OS: On the world front, it’s always unstable, the world has always been in change. People over-exaggerate, it’s always a dark time, you know? Americans have a very limited view of the world because they live subjected to the American media.

Now, for 2023, we’re in a shithole. As a country, we keep backing the military, we keep putting a fortune into military spending—and now we’re paying for the Ukraine war, which is insane.

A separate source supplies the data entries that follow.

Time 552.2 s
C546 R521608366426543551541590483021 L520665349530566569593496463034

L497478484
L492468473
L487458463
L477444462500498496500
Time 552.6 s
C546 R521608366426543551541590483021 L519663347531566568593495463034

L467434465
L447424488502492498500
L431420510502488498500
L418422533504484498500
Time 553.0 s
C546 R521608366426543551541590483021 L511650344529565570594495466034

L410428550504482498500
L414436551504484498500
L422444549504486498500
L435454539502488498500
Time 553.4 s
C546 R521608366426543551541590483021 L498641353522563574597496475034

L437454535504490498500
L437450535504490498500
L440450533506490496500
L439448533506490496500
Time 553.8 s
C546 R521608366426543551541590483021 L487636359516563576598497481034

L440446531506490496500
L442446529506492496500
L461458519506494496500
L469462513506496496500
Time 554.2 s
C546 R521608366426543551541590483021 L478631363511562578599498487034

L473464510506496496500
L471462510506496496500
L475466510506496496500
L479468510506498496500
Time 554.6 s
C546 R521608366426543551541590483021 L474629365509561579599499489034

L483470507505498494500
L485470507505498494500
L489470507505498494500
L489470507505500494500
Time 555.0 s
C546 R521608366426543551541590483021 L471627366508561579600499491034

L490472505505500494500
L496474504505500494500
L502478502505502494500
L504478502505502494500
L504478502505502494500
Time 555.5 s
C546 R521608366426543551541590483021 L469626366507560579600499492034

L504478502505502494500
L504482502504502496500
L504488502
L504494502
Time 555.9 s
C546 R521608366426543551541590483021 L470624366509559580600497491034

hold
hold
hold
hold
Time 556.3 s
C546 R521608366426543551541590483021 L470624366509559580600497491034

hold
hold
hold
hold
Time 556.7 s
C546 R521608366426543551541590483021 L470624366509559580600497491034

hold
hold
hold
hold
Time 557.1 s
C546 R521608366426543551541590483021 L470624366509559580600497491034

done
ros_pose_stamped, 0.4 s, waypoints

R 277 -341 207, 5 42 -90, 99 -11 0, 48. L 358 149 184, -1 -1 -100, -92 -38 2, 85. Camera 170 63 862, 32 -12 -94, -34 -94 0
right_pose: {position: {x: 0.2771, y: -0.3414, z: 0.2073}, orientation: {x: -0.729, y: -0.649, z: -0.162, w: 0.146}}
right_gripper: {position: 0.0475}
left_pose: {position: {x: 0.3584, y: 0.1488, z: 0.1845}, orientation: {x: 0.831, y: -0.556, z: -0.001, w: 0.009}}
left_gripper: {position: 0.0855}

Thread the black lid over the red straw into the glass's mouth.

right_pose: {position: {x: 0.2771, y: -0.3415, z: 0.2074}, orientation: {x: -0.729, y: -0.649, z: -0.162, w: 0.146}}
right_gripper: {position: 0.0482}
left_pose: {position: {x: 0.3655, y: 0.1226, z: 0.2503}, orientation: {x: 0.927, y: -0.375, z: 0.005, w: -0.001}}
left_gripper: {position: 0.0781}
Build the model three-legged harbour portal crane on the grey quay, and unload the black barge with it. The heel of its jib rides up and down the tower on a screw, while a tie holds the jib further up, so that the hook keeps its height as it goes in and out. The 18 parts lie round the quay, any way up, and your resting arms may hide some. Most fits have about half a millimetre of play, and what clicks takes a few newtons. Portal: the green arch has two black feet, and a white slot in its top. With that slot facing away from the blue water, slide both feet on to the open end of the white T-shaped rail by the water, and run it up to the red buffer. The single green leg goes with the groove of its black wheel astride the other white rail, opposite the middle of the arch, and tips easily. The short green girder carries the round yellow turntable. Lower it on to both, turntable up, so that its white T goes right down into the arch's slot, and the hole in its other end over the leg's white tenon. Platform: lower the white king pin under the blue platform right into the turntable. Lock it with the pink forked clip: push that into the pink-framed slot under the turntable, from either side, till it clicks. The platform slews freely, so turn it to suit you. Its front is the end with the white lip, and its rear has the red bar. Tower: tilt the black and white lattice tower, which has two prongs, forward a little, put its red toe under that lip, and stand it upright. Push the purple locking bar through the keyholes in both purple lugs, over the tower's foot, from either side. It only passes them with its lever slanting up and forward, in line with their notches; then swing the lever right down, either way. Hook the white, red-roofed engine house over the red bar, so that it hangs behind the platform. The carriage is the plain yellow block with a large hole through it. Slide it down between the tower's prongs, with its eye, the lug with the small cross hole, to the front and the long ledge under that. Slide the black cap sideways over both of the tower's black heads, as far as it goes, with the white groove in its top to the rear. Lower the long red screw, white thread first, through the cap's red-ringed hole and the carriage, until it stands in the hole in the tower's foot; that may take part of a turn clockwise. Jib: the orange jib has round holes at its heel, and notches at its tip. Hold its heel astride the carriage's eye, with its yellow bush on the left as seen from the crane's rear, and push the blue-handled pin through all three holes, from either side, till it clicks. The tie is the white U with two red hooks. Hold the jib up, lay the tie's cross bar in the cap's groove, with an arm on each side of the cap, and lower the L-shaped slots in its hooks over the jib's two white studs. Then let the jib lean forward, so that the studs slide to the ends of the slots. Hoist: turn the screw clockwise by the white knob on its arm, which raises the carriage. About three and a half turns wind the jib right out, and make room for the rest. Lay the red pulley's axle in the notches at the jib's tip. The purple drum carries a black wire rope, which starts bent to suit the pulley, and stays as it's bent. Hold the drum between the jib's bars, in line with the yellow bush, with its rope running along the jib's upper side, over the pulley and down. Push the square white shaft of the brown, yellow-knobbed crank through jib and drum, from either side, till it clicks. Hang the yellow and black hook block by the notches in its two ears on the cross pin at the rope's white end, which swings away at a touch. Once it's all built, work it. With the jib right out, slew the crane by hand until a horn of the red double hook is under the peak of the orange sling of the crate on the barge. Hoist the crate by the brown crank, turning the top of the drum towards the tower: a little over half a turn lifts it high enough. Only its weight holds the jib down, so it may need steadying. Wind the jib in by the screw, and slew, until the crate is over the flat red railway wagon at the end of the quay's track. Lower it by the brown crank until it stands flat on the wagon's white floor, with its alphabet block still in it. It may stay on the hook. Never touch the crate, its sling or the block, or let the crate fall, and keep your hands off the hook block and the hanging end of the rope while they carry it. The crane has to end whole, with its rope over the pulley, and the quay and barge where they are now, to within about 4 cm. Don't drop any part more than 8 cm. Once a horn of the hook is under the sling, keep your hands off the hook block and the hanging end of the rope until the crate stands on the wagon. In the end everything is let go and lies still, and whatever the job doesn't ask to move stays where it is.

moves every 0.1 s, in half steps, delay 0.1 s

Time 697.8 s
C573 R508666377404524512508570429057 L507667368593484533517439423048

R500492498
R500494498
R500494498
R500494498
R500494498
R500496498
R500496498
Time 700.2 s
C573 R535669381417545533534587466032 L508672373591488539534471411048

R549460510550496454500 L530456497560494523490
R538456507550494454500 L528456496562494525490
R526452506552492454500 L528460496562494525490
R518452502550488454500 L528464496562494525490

Because we started the war, we trapped the Russians into going in there with our policies. In other words, most of the instability in the world is created by us. And we won’t admit it. People in America don’t know about that because they have no idea we’re the provokers—we’re the most provocative country in the world. And as long as we can’t see it, we’re hypnotized. We’re hypnotized by our media. We don’t see beyond our little American periscope.

Michael M. Bilandic is a New York-based filmmaker. He is the writer and director of Happy Life, Hellaware, Jobe’z World, and Project Space 13.